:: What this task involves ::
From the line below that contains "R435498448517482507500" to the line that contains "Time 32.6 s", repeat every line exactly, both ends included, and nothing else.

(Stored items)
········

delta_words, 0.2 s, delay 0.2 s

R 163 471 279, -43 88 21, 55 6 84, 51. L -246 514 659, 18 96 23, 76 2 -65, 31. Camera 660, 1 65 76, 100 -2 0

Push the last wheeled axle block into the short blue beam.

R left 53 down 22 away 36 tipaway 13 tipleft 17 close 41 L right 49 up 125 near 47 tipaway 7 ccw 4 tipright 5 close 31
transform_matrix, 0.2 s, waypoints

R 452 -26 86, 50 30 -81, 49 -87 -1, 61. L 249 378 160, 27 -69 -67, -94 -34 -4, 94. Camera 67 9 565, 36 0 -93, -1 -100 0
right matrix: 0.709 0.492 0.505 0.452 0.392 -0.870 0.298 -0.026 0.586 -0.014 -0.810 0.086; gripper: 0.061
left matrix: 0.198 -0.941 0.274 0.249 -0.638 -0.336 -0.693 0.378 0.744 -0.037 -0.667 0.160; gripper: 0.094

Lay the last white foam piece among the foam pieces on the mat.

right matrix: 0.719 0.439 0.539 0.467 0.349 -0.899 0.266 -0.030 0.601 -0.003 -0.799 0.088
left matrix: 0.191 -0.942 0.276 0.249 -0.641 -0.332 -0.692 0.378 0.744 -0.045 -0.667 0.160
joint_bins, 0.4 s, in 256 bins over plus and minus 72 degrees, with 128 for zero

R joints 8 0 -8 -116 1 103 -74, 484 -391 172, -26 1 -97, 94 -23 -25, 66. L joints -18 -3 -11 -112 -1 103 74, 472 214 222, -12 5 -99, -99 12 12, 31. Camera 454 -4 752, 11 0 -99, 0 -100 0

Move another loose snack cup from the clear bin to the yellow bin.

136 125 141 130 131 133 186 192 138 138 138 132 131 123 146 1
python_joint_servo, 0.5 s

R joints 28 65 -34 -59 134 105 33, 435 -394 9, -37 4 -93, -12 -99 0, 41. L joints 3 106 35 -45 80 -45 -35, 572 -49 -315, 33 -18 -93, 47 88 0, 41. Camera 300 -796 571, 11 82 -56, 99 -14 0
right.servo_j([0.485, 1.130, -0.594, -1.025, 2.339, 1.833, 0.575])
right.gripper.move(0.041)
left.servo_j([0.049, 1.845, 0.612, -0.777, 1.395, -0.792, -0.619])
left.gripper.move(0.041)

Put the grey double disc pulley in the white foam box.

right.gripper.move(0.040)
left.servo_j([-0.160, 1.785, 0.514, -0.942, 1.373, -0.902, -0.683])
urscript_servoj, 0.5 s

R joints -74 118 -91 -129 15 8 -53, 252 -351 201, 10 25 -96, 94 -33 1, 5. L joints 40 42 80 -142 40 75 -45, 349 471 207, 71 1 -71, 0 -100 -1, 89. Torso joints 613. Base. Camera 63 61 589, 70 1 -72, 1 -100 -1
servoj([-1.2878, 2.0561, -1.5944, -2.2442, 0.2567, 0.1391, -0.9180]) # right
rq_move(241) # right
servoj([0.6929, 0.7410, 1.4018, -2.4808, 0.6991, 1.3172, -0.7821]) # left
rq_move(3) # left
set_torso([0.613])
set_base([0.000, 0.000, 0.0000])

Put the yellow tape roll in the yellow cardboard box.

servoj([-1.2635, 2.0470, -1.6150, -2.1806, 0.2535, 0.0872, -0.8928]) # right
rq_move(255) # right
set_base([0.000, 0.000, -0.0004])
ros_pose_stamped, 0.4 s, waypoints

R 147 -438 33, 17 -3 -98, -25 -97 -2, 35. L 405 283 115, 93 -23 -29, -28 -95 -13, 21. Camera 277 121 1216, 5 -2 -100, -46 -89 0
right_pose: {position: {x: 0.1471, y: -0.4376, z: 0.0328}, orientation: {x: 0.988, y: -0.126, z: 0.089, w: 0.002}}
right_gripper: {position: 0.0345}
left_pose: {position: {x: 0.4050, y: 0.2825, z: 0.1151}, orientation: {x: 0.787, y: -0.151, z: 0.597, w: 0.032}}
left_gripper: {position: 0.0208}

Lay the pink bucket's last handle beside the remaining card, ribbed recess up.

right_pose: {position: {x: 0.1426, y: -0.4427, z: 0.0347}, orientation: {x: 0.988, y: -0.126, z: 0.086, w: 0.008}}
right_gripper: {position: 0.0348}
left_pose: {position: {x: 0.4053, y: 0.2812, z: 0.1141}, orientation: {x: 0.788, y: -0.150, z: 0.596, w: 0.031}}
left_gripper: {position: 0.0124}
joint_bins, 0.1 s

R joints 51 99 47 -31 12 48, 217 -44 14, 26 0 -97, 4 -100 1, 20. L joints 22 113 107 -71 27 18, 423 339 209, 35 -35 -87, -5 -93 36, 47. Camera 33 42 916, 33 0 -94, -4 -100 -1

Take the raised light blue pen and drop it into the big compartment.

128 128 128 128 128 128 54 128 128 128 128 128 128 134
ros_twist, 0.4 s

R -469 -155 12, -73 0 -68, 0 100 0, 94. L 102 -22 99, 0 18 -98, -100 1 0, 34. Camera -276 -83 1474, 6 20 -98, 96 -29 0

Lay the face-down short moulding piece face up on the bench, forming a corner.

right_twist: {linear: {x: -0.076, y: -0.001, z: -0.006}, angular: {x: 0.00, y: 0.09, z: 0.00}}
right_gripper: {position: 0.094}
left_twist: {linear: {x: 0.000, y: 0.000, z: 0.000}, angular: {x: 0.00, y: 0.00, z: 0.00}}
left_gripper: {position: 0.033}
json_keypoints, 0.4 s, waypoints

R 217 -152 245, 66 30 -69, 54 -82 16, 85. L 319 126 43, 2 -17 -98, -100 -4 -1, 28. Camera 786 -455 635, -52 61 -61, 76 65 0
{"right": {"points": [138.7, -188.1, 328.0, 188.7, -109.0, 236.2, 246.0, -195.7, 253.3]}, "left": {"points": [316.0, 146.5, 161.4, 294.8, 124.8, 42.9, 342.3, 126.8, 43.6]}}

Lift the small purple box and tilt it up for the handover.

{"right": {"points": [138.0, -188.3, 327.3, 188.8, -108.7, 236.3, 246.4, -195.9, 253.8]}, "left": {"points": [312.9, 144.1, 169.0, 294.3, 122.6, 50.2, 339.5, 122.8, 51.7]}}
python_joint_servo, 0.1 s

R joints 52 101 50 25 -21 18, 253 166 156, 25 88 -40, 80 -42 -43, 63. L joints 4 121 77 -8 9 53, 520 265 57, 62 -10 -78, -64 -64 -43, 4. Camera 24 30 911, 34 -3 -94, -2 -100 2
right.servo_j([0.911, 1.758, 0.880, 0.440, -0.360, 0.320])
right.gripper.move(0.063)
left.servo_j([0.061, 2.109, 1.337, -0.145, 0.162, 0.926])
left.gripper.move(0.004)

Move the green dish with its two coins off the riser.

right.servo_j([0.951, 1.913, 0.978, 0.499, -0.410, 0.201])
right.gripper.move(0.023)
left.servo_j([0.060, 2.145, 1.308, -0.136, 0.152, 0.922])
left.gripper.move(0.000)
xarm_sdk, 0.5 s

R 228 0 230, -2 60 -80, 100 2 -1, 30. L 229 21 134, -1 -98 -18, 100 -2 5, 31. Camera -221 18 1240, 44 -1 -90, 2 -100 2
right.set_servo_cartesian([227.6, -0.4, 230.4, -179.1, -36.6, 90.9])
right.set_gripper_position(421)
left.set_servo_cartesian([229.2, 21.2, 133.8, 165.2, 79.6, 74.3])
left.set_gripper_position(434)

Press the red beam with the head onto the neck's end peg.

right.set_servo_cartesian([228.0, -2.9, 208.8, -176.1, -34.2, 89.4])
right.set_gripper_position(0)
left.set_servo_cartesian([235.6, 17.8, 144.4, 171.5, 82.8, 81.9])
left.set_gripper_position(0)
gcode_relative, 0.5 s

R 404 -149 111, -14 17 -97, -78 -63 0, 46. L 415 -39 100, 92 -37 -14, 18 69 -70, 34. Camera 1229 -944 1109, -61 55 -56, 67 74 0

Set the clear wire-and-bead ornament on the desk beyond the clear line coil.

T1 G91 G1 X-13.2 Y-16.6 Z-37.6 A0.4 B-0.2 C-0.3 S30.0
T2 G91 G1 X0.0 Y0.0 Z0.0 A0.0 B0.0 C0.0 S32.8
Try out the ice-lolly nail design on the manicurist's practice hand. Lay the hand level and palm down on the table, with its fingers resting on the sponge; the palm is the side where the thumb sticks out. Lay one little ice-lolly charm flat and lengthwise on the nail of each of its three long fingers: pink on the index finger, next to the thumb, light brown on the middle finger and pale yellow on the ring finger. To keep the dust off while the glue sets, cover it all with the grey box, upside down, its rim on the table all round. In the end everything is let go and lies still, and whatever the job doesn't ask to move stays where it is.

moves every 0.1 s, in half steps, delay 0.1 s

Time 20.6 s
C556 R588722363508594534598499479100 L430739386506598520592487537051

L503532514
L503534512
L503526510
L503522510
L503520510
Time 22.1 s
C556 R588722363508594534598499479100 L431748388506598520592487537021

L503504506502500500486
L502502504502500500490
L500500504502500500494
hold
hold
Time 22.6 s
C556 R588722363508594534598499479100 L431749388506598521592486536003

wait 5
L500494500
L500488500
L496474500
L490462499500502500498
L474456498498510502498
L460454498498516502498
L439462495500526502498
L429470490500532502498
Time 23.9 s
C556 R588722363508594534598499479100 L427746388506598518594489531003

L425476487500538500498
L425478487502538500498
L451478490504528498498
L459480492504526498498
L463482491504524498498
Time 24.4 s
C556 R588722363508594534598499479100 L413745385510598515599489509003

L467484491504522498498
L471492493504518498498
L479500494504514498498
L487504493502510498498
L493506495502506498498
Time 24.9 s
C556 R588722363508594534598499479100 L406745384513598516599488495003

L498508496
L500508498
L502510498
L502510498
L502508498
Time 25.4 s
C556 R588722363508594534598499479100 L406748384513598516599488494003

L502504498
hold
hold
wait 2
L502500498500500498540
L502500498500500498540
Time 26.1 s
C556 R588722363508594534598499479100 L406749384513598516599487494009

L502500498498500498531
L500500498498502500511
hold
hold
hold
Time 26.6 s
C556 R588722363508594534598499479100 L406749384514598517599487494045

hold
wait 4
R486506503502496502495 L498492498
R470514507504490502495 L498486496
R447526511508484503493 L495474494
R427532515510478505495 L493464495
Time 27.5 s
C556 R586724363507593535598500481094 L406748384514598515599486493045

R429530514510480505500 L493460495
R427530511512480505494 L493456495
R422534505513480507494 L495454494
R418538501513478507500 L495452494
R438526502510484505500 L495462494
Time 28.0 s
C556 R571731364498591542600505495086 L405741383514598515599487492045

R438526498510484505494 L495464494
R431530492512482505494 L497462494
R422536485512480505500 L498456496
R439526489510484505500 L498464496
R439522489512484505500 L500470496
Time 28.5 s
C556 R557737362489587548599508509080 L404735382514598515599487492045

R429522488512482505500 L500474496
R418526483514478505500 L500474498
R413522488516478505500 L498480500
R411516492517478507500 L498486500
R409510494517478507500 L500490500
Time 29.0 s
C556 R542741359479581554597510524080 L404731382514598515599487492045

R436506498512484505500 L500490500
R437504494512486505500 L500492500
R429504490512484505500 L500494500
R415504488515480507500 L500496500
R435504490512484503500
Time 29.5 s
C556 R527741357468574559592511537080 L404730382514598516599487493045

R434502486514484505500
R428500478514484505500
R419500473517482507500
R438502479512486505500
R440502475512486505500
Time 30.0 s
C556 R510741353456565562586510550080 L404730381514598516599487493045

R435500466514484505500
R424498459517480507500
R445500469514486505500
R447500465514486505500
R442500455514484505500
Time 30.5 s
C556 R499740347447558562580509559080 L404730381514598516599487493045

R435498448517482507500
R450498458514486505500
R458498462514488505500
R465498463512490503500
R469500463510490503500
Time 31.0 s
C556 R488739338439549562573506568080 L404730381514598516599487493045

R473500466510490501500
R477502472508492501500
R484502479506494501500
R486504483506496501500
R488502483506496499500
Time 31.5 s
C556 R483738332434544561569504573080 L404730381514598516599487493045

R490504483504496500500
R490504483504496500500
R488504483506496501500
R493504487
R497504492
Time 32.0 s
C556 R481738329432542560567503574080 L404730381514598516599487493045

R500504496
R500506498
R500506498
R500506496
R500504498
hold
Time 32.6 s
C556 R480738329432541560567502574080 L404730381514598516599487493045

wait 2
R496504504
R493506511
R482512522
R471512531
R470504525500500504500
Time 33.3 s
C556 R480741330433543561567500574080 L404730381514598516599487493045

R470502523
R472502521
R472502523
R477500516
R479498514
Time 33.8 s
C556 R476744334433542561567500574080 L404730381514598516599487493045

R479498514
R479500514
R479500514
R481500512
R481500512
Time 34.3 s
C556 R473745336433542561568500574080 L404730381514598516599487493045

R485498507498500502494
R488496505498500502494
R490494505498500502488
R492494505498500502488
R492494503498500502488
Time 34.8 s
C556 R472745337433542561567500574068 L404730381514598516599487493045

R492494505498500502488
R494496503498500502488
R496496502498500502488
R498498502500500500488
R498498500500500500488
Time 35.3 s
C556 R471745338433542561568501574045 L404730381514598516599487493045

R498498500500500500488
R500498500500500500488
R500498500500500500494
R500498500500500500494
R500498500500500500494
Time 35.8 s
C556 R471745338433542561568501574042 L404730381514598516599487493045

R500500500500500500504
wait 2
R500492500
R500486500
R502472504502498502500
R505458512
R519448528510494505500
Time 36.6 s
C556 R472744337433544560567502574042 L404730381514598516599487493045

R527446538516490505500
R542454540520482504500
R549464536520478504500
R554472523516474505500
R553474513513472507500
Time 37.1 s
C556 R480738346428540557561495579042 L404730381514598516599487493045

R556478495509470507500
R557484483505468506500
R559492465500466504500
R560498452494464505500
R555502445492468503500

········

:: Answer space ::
R435498448517482507500
R450498458514486505500
R458498462514488505500
R465498463512490503500
R469500463510490503500
Time 31.0 s
C556 R488739338439549562573506568080 L404730381514598516599487493045

R473500466510490501500
R477502472508492501500
R484502479506494501500
R486504483506496501500
R488502483506496499500
Time 31.5 s
C556 R483738332434544561569504573080 L404730381514598516599487493045

R490504483504496500500
R490504483504496500500
R488504483506496501500
R493504487
R497504492
Time 32.0 s
C556 R481738329432542560567503574080 L404730381514598516599487493045

R500504496
R500506498
R500506498
R500506496
R500504498
hold
Time 32.6 s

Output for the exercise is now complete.